The action of water on lead, which is of much greater consequence, has been made the subject of observation by the curious for many ages. The Roman architect, Vitruvius, who, it is believed, nourished in the time of Cæsar and Augustus, forbids the use of this metal for conducting water, because cerusse, he says, is formed on it, which is hurtful to the human body.[1] Galen also condemns the use of lead pipes, because he was aware, that water transmitted through them contracted a muddiness from the lead, and those who drank such water were subject to dysentery.[2] If we trace the sciences of architecture, chemistry, and medicine downwards from these periods, nothing more will be found than a repetition of the statements of Vitruvius and Galen, with but a few particular facts in support of them, till we arrive at the close of the last and beginning of the present century.

The first person that examined the subject minutely, was Dr. Lambe of Warwick; who inferred from his researches, that most, if not all, spring waters possess the power of corroding and dissolving lead to such an extent as to be rendered unfit for the use of man, and that this solvent power is imparted to them by some of their saline ingredients.[3] The inquiry was afterwards undertaken more scientifically by Guyton-Morveau; who, in opposition to Dr. Lambe, arrived at the conclusion, that distilled water, the purest of all waters, acts rapidly on lead by converting it into a hydrated oxide, and that some natural waters, which hardly attack lead at all, are prevented doing so by the salts they hold in solution.[4] A few years later Dr. Thomson of Glasgow also examined the subject, and, assenting to Dr. Lambe's proposition, that most spring waters attack lead, maintains nevertheless that the lead is only held in suspension, not in solution; and that the quantity suspended in such waters, after they have passed through lead pipes, pumps, and cisterns, is too minute to prove injurious to those who make habitual use of them.[5] In the first edition of this work an extended account was given of an investigation I made into the whole subject of the action of different waters on lead.[6] Additional observations were afterwards published on the same point by Captain Yorke,[7] and by Mr. Taylor.[8] And I have added some new facts in a late paper.[9]

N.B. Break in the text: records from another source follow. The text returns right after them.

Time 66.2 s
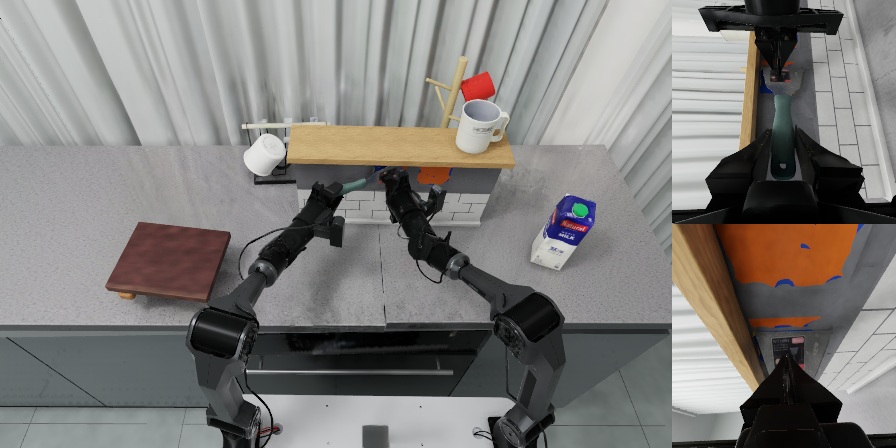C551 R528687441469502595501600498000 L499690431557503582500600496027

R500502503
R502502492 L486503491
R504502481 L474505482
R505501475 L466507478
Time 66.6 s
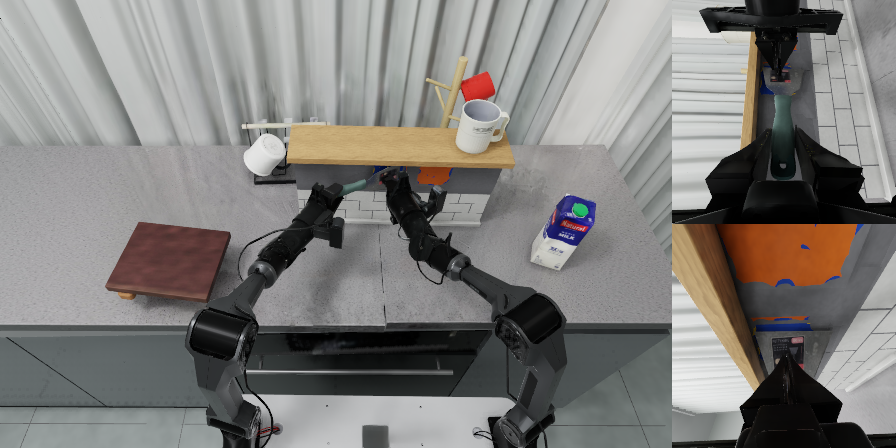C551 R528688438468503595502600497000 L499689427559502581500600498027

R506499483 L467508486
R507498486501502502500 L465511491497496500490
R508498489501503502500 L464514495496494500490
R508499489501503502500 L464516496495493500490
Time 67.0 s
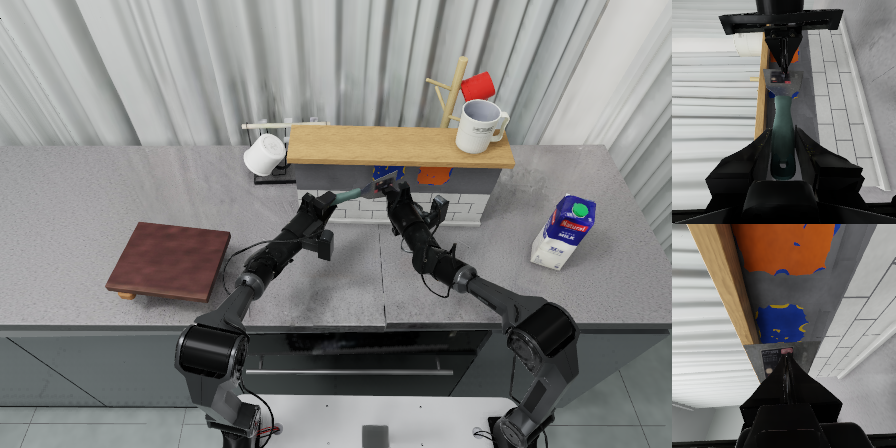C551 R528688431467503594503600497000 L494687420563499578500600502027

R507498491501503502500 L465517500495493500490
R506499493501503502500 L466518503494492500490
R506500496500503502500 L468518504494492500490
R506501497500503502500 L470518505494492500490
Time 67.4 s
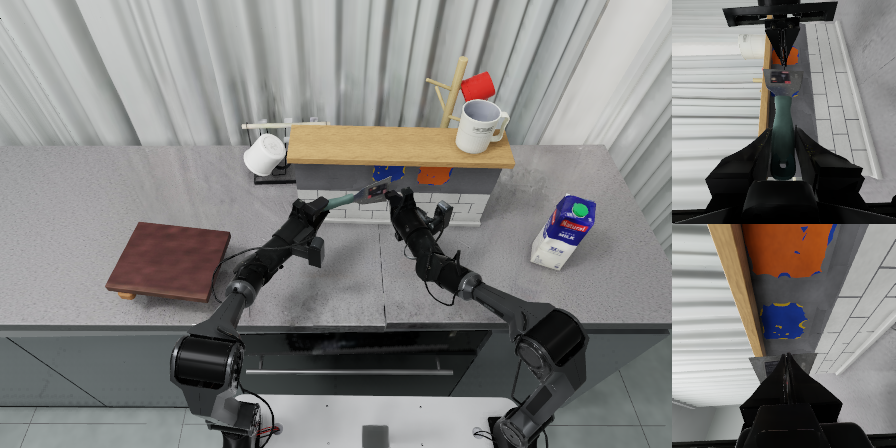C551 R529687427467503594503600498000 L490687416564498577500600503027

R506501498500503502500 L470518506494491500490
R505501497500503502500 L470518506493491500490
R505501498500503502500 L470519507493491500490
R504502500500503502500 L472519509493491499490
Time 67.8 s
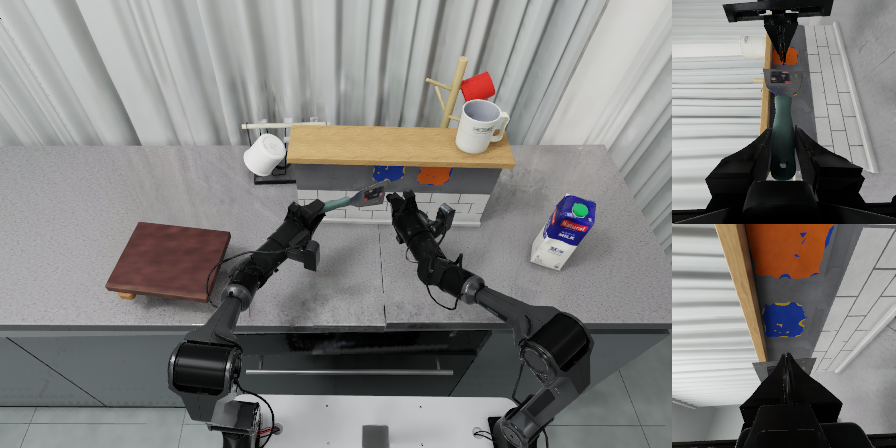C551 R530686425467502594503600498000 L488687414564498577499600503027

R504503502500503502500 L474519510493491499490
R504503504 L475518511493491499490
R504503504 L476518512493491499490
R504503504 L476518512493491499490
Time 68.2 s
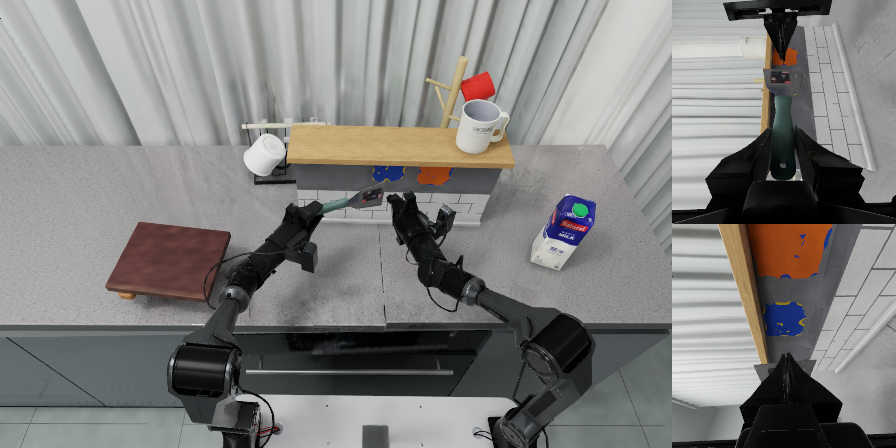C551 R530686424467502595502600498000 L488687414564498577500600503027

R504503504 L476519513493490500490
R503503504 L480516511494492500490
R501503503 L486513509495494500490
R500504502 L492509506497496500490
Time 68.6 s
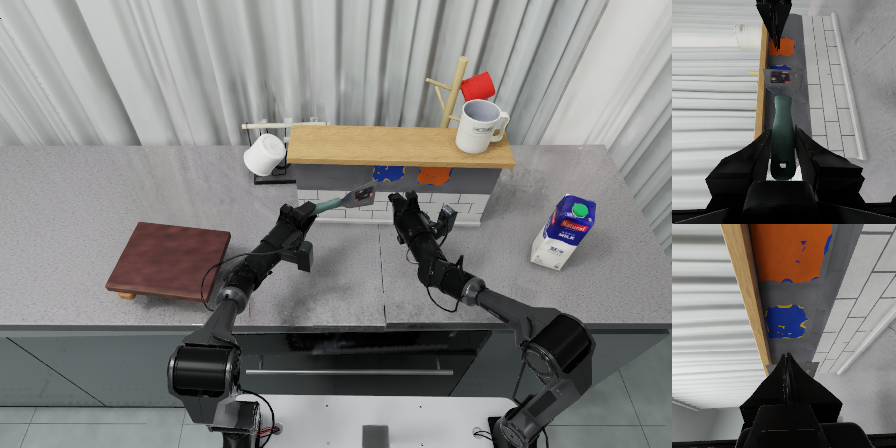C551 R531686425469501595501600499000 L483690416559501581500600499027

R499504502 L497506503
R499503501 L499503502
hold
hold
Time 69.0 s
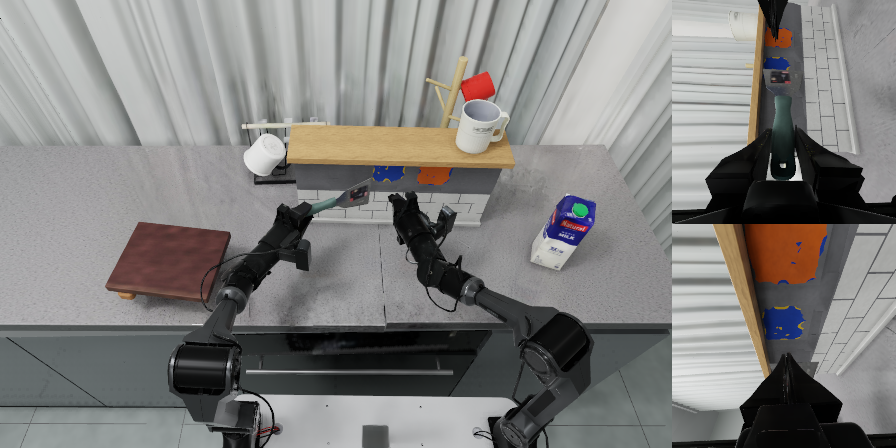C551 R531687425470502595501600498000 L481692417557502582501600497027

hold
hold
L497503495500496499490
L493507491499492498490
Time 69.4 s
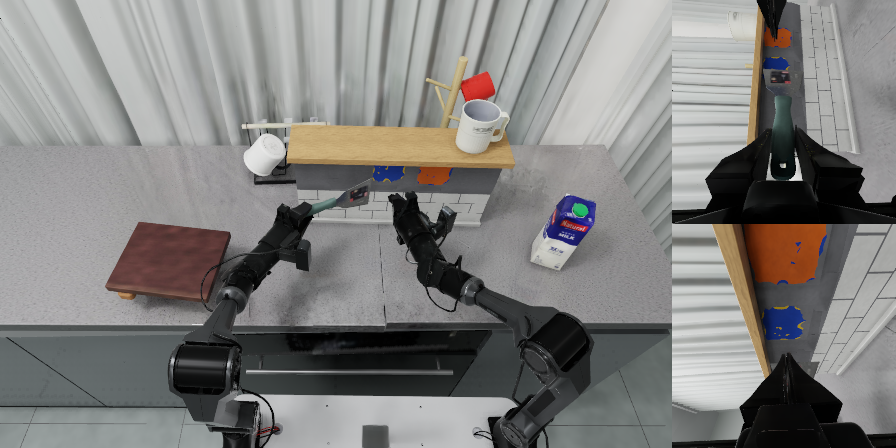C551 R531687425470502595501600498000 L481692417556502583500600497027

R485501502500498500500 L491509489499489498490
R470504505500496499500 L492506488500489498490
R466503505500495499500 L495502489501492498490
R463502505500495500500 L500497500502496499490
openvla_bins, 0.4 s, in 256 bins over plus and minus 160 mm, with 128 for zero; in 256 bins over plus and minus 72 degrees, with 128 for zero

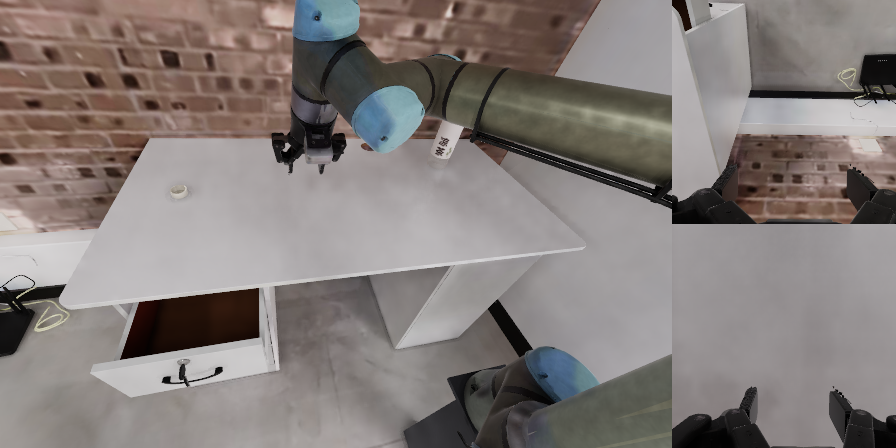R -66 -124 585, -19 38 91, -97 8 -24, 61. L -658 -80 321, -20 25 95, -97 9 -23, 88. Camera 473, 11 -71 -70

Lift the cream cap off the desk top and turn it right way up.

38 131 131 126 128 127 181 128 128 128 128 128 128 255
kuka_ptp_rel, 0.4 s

  1. Vitruv. de Architectura, L. viii. c. 7, Quot modis ducantur aquæ. Editio Dun. Barbari, 1567, pp. 262, 265.
  2. De Medic. secundum locos, lvii.
  3. Researches into the Properties of Spring Waters, 1803, p. 193.
  4. Annales de Chim. lxxi. 197, l'an 1809.
  5. Experiments in Scudamore's analysis of Tunbridge Water, 1816.
  6. A Treatise on Poisons, &c. First Edition, 1829.
  7. Philosophical Magazine. Third Series, v. 81, 1834.
  8. Guy's-Hospital Reports, 1838, iii. 60.
  9. Transactions of the Royal Society of Edinburgh, 1842, xv. 265.